I recently was pointed to the NVCA’s Q1 venture capital exit numbers, and the only conclusion that can be drawn is that:
Q1 2009 venture backed exits were horrible
No surprise here, but still, seeing it in a chart hits home how poor Q1 was this year. (These charts were released recently by the National Venture Capital Association.)
Wow. That’s a banana in Q1. Not a single IPO. I think the really important thing here is to realize a few things about IPOs – they are more than just events that make venture investors money. These are funding events for companies that have grown beyond the startup phase. IPO proceeds are used to hire new employees, write the next version of the product, expand facilities and make (hopefully) intelligent acquisitions to round out product lines and gain access to new distribution channels. The lack of IPOs in Q1 and the poor showing in 2008 will do more than just delay wealth creation: it will slow innovation.
M&A exits were not much better (but at least there were some.)
The real impact of this downturn in M&A can be seen by the average exit value for M&A this quarter. Not only were there fewer exits but their value has plummetted:
The average M&A exit value dropped by more than half. Note that a $50 million exit is not a home run for most VC investments. At that level of exit, if a VC was to make 5x their money on a $5 million investment they would have to own almost half the business! (the math works as follows, assuming a 1x liquidation preference and no other money into the company than the VC gets their $5 preferred return plus will need at least $20 million in common stock returns to get to a 5x, $25 million return – $20 million on a $40ish common stock return is about half the company.) That’s not a very realistic capital structure, at least from what I’ve seen, so I don’t think most VCs were jumping up and down for their average exit value this past quarter.
Early in the post I mentioned that the lack of exits impacts more than just wealth creation.

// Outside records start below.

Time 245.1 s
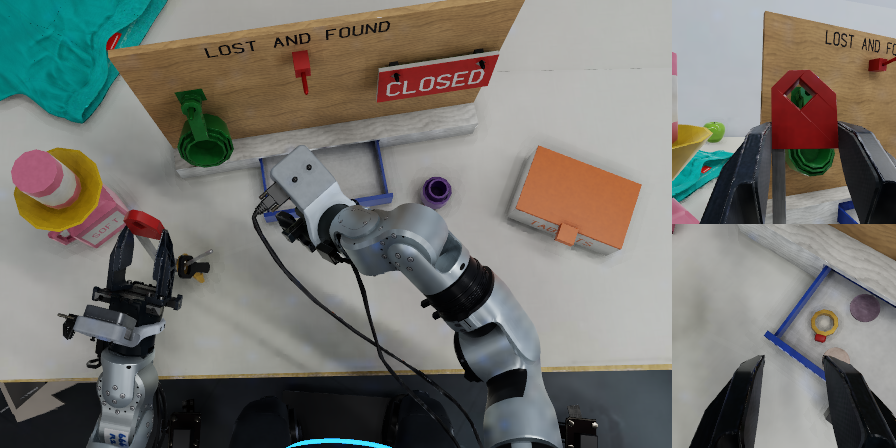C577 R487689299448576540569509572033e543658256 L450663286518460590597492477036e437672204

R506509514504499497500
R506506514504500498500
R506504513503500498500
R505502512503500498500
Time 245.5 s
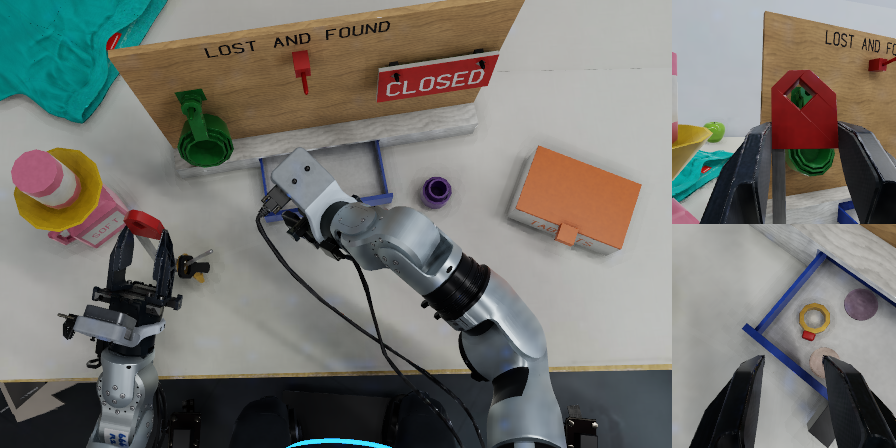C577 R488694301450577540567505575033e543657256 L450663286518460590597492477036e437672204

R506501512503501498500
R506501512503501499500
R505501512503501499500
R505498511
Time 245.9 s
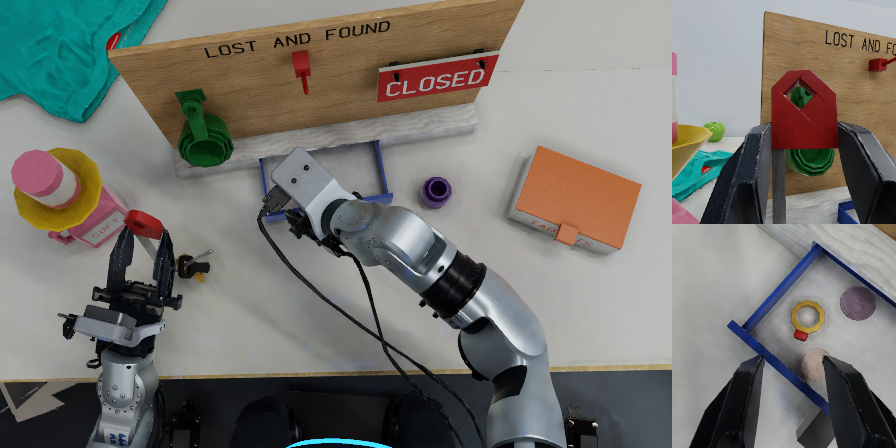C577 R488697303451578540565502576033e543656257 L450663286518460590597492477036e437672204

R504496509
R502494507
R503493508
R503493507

The capital returned from exits is often recycled back into other startups by a variety of means, either by limited partners investing in new venture funds, venture capital funds using some early returns to cope with over-allotment issues in existing funds, and entrepreneurs taking the wealth they have created in seed funding/starting new companies. If this period of poor exits continues for an extended period of time we could see a serious slow-down in financing for new technologies.